From: Michal Hocko <mhocko-IBi9RG/b67k@public.gmane.org>
To: "Huang, Ying" <ying.huang-ral2JQCrhuEAvxtiuMwx3w@public.gmane.org>
Cc: Mina Almasry
<almasrymina-hpIqsD4AKlfQT0dZR+AlfA@public.gmane.org>,
Johannes Weiner <hannes-druUgvl0LCNAfugRpC6u6w@public.gmane.org>,
Tejun Heo <tj-DgEjT+Ai2ygdnm+yROfE0A@public.gmane.org>,
Zefan Li <lizefan.x-EC8Uxl6Npydl57MIdRCFDg@public.gmane.org>,
Jonathan Corbet <corbet-T1hC0tSOHrs@public.gmane.org>,
Roman Gushchin
<roman.gushchin-fxUVXftIFDnyG1zEObXtfA@public.gmane.org>,
Shakeel Butt <shakeelb-hpIqsD4AKlfQT0dZR+AlfA@public.gmane.org>,
Muchun Song <songmuchun-EC8Uxl6Npydl57MIdRCFDg@public.gmane.org>,
Andrew Morton
<akpm-de/tnXTf+JLsfHDXvbKv3WD2FQJk+8+b@public.gmane.org>,
Yang Shi
<yang.shi-KPsoFbNs7GizrGE5bRqYAgC/G2K4zDHf@public.gmane.org>,
Yosry Ahmed <yosryahmed-hpIqsD4AKlfQT0dZR+AlfA@public.gmane.org>,
weixugc-hpIqsD4AKlfQT0dZR+AlfA@public.gmane.org,
fvdl-hpIqsD4AKlfQT0dZR+AlfA@public.gmane.org,
bagasdotme-Re5JQEeQqe8AvxtiuMwx3w@public.gmane.org,
cgroups-u79uwXL29TY76Z2rM5mHXA@public.gmane.org,
linux-doc-u79uwXL29TY76Z2rM5mHXA@public.gmane.org,
linux-kernel-u79uwXL29TY76Z2rM5mHXA@public.gmane.org,
linux-mm-Bw31MaZKKs3YtjvyW6yDsg@public.gmane.org
Subject: Re: [PATCH v3] mm: Add nodes= arg to memory.reclaim
Date: Thu, 15 Dec 2022 10:21:25 +0100 [thread overview]
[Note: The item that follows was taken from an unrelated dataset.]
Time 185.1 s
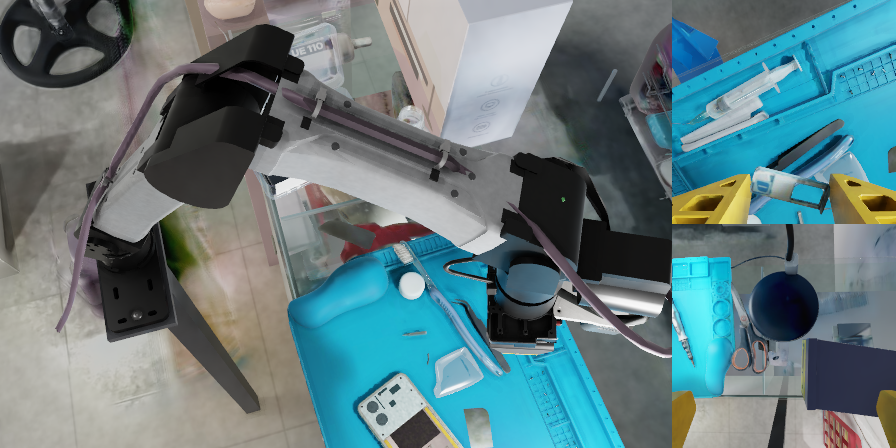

Message-ID: <Y5rnFbOqHQUT5da7@dhcp22.suse.cz> (raw)
In-Reply-To: <87mt7pdxm1.fsf-fFUE1NP8JkzwuUmzmnQr+vooFf0ArEBIu+b9c/7xato@public.gmane.org>
On Thu 15-12-22 13:50:14, Huang, Ying wrote:
> Michal Hocko <mhocko-IBi9RG/b67k@public.gmane.org> writes:
>
> > On Tue 13-12-22 11:29:45, Mina Almasry wrote:
> >> On Tue, Dec 13, 2022 at 6:03 AM Michal Hocko <mhocko-IBi9RG/b67k@public.gmane.org> wrote:
> >> >
> >> > On Tue 13-12-22 14:30:40, Johannes Weiner wrote:
> >> > > On Tue, Dec 13, 2022 at 02:30:57PM +0800, Huang, Ying wrote:
> >> > [...]
> >> > > > After these discussion, I think the solution maybe use different
> >> > > > interfaces for "proactive demote" and "proactive reclaim". That is,
> >> > > > reconsider "memory.demote". In this way, we will always uncharge the
> >> > > > cgroup for "memory.reclaim". This avoid the possible confusion there.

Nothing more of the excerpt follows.